Malgré ces débuts prometteurs, les deux champs connaissent des obstacles similaires dans les décennies suivantes. Les neurosciences se heurtent à la complexité formidable du cerveau humain, dont les cent milliards de neurones et leurs connexions défient les technologies d’observation disponibles.

De même, l’enthousiasme initial pour les réseaux neuronaux artificiels s’essouffle après la publication en 1969 du livre “Perceptrons” de Marvin Minsky et Seymour Papert, qui démontre les limitations mathématiques des perceptrons simple couche. Cet ouvrage contribue à l’avènement du premier “hiver de l’IA”, période de désintérêt relatif pour les approches neuronales.

Une renaissance simultanée des deux domaines survient dans les années 1980. En neurosciences, les techniques d’imagerie cérébrale comme l’IRM fonctionnelle permettent d’observer le cerveau en action, révélant des réseaux fonctionnels distribués. La découverte de la potentialisation à long terme (LTP) par Tim Bliss et Terje Lømo offre un mécanisme cellulaire concret pour la plasticité synaptique théorisée par Hebb.

Parallèlement, l’IA neuronale connaît une revitalisation avec l’algorithme de rétropropagation du gradient, popularisé par David Rumelhart, Geoffrey Hinton et Ronald Williams en 1986. Cette technique permet l’entraînement efficace de réseaux multicouches, surmontant les limitations identifiées par Minsky et Papert.

Cette synchronicité historique révèle une spirale d’inspiration mutuelle : les avancées en neurosciences informent les architectures de réseaux artificiels, qui à leur tour suggèrent des hypothèses testables sur le fonctionnement cérébral.

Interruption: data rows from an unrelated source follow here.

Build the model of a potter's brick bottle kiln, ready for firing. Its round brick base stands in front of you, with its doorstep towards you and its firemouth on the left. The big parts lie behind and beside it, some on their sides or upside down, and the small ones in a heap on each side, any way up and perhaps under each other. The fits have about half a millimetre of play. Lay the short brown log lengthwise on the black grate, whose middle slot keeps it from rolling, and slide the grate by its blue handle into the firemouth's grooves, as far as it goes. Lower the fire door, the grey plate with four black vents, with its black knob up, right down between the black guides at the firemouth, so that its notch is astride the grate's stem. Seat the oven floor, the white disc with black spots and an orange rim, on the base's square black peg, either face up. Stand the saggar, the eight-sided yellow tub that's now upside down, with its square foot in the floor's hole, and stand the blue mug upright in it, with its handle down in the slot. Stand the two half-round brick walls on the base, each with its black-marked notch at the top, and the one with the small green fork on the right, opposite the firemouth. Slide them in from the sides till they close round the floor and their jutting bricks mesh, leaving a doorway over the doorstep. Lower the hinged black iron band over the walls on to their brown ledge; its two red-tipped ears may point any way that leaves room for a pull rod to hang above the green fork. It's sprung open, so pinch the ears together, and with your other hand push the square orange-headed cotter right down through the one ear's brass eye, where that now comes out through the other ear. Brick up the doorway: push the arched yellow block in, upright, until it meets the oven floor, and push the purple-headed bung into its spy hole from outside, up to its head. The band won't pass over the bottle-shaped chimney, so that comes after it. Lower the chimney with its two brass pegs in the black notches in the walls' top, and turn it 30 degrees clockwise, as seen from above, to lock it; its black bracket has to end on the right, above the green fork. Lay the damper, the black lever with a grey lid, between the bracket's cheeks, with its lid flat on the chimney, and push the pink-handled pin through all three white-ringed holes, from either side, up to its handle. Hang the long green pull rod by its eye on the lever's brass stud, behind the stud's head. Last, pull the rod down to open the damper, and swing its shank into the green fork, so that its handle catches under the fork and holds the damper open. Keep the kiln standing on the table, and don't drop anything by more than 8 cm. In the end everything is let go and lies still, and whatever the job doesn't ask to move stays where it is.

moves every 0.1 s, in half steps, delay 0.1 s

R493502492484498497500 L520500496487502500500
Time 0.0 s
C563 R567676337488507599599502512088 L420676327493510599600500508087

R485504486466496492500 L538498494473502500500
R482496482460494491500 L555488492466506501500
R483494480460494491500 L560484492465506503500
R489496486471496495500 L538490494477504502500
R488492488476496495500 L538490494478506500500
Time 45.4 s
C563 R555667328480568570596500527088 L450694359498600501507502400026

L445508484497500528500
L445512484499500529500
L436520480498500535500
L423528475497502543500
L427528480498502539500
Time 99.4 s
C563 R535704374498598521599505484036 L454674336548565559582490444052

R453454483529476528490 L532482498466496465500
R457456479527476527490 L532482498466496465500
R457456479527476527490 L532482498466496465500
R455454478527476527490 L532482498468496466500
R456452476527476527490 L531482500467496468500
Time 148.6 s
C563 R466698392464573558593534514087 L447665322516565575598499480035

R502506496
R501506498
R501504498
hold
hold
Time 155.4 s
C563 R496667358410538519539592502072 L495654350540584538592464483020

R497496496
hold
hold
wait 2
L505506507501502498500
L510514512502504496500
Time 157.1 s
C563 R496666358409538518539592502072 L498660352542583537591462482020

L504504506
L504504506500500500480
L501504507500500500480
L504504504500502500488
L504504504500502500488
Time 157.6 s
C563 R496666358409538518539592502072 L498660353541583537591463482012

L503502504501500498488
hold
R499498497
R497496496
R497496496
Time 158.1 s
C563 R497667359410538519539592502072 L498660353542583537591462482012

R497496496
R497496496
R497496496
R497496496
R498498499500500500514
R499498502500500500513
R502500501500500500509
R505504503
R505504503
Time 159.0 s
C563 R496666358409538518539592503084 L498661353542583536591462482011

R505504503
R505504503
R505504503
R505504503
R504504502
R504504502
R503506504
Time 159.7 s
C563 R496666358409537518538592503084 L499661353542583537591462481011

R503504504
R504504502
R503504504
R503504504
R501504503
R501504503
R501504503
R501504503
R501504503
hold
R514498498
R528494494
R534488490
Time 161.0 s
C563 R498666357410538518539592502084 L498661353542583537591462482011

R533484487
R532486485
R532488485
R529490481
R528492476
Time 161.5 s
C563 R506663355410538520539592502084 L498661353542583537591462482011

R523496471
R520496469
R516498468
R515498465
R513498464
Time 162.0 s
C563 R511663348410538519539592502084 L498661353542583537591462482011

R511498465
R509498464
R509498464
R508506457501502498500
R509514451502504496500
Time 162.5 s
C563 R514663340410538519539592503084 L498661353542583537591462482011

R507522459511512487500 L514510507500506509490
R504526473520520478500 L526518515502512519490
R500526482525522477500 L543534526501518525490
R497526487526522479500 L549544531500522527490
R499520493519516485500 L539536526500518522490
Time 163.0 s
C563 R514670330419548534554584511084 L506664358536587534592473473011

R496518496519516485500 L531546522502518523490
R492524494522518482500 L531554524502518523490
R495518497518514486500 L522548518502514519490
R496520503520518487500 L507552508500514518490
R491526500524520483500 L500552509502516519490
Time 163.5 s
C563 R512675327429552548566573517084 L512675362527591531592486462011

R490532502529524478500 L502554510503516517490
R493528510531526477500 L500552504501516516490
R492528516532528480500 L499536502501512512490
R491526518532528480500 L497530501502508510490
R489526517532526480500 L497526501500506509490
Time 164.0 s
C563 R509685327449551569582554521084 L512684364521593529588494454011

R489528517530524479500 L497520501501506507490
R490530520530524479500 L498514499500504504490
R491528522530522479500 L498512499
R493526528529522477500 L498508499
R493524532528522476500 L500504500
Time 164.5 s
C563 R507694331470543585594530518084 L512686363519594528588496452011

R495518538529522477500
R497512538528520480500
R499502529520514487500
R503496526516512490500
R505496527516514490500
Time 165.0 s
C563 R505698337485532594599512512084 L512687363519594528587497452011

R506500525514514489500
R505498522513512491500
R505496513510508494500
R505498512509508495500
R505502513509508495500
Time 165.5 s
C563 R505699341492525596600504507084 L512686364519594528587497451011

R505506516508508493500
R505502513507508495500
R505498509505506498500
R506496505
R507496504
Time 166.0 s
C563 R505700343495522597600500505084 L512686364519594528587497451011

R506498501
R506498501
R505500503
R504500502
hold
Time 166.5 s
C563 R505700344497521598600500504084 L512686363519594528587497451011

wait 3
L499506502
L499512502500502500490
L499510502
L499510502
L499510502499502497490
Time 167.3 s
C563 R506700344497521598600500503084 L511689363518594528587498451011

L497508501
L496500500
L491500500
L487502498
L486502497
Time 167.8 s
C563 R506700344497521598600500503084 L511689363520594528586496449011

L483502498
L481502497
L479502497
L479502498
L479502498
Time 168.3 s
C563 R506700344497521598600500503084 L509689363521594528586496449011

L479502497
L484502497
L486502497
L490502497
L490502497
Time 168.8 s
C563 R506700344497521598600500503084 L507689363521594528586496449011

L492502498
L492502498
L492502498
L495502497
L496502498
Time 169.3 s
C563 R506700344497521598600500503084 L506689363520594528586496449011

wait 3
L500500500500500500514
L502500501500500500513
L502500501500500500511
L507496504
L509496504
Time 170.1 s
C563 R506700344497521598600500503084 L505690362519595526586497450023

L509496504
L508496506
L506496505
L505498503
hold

La découverte des neurones miroirs par Giacomo Rizzolatti dans les années 1990 trouve un écho dans le développement des réseaux antagonistes génératifs (GANs) où deux réseaux s’entraînent mutuellement. Les recherches sur l’attention visuelle en neurosciences cognitives inspirent les mécanismes d’attention dans les architectures Transformer qui révolutionnent aujourd’hui le traitement du langage naturel.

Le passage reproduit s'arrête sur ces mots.